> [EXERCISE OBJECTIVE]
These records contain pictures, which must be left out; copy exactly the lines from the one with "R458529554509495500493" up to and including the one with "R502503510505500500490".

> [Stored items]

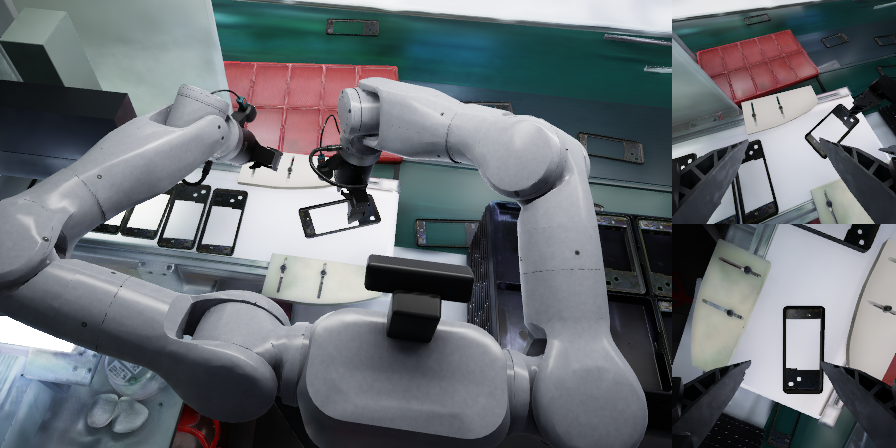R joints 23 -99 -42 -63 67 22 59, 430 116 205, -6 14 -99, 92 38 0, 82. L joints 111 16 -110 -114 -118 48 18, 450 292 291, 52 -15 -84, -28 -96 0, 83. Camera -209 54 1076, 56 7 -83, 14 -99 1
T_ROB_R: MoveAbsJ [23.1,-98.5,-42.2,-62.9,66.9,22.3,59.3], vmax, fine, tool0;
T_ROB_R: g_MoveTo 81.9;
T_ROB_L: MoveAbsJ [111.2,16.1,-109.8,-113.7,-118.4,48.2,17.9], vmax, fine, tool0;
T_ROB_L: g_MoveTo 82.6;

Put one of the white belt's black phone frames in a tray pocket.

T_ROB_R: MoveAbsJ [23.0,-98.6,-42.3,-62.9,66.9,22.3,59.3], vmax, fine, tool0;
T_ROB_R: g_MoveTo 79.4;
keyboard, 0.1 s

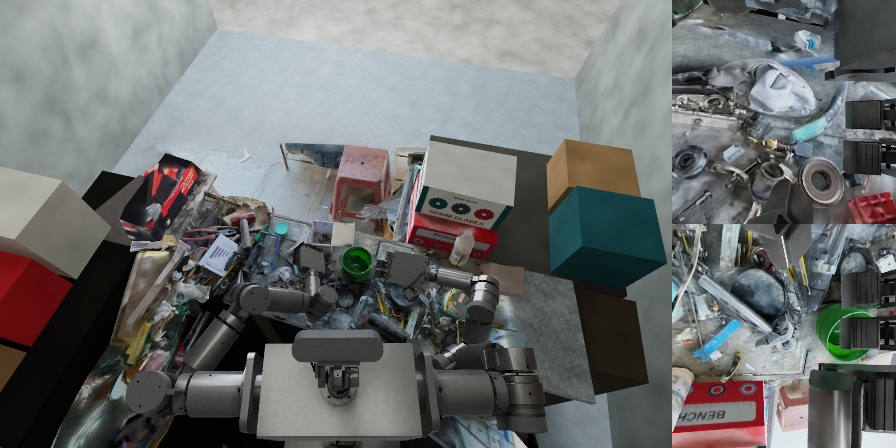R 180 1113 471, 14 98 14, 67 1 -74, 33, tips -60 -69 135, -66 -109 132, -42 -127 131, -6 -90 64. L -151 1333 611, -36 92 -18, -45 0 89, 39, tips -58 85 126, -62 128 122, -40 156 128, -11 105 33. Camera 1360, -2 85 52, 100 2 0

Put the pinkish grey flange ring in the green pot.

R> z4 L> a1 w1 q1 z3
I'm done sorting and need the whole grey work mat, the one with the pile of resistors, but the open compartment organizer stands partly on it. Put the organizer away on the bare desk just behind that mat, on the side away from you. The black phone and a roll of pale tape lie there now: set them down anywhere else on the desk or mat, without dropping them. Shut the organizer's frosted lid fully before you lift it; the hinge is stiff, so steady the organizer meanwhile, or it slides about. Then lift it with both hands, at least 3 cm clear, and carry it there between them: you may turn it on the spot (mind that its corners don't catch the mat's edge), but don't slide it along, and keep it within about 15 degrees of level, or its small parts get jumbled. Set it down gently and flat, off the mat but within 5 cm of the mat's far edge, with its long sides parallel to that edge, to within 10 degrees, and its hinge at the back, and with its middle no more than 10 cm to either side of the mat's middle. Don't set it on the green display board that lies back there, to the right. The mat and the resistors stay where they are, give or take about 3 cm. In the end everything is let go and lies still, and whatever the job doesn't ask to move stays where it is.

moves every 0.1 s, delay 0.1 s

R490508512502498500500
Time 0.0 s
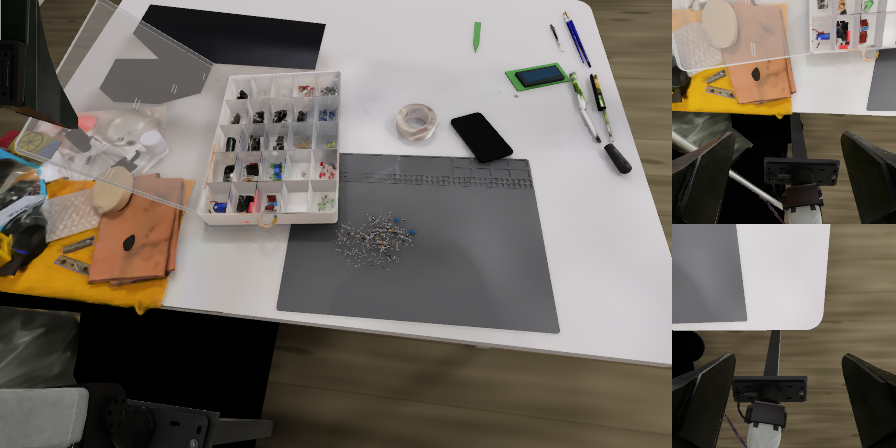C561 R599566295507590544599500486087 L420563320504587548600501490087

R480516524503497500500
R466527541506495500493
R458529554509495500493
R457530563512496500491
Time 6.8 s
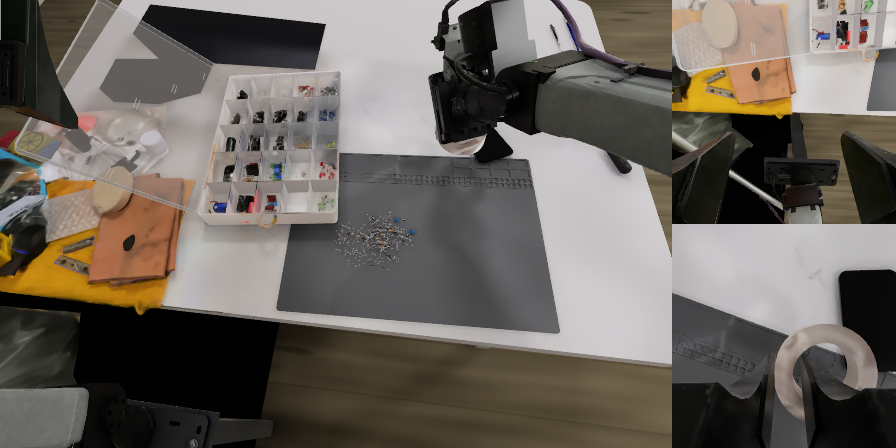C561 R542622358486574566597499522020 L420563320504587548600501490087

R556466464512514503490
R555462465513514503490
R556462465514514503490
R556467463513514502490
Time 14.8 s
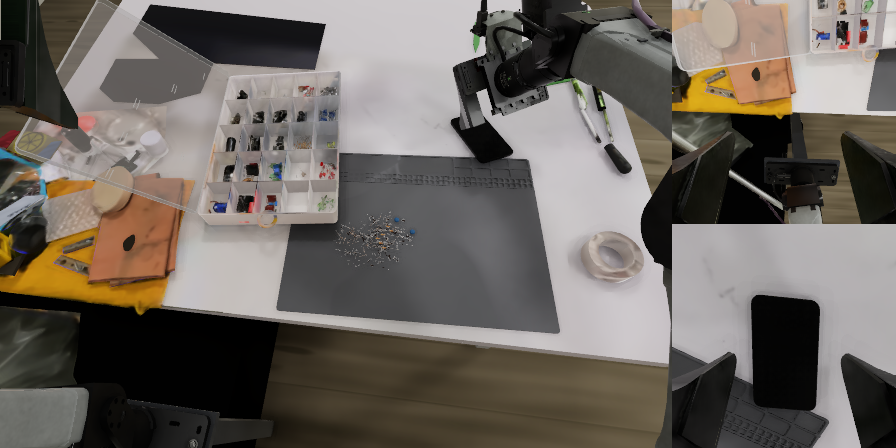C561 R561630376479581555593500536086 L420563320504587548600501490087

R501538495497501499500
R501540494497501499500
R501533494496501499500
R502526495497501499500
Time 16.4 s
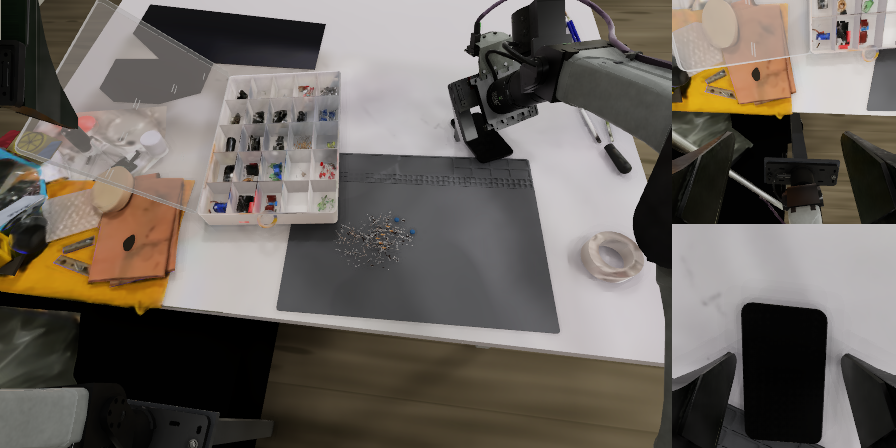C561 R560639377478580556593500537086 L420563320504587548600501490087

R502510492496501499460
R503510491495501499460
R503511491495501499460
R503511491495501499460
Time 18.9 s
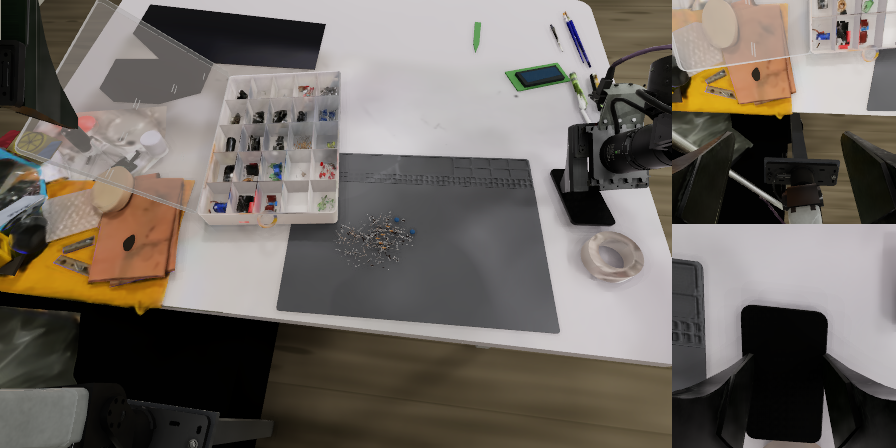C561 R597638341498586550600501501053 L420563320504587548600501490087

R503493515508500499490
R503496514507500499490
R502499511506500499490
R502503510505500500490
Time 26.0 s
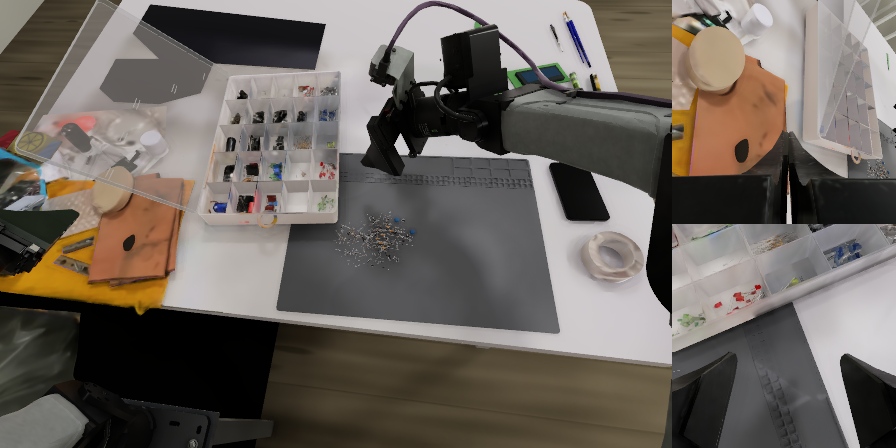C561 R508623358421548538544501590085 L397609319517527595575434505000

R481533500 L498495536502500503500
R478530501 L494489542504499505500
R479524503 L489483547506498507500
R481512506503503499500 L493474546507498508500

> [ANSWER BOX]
R458529554509495500493
R457530563512496500491
Time 6.8 s
C561 R542622358486574566597499522020 L420563320504587548600501490087

R556466464512514503490
R555462465513514503490
R556462465514514503490
R556467463513514502490
Time 14.8 s
C561 R561630376479581555593500536086 L420563320504587548600501490087

R501538495497501499500
R501540494497501499500
R501533494496501499500
R502526495497501499500
Time 16.4 s
C561 R560639377478580556593500537086 L420563320504587548600501490087

R502510492496501499460
R503510491495501499460
R503511491495501499460
R503511491495501499460
Time 18.9 s
C561 R597638341498586550600501501053 L420563320504587548600501490087

R503493515508500499490
R503496514507500499490
R502499511506500499490
R502503510505500500490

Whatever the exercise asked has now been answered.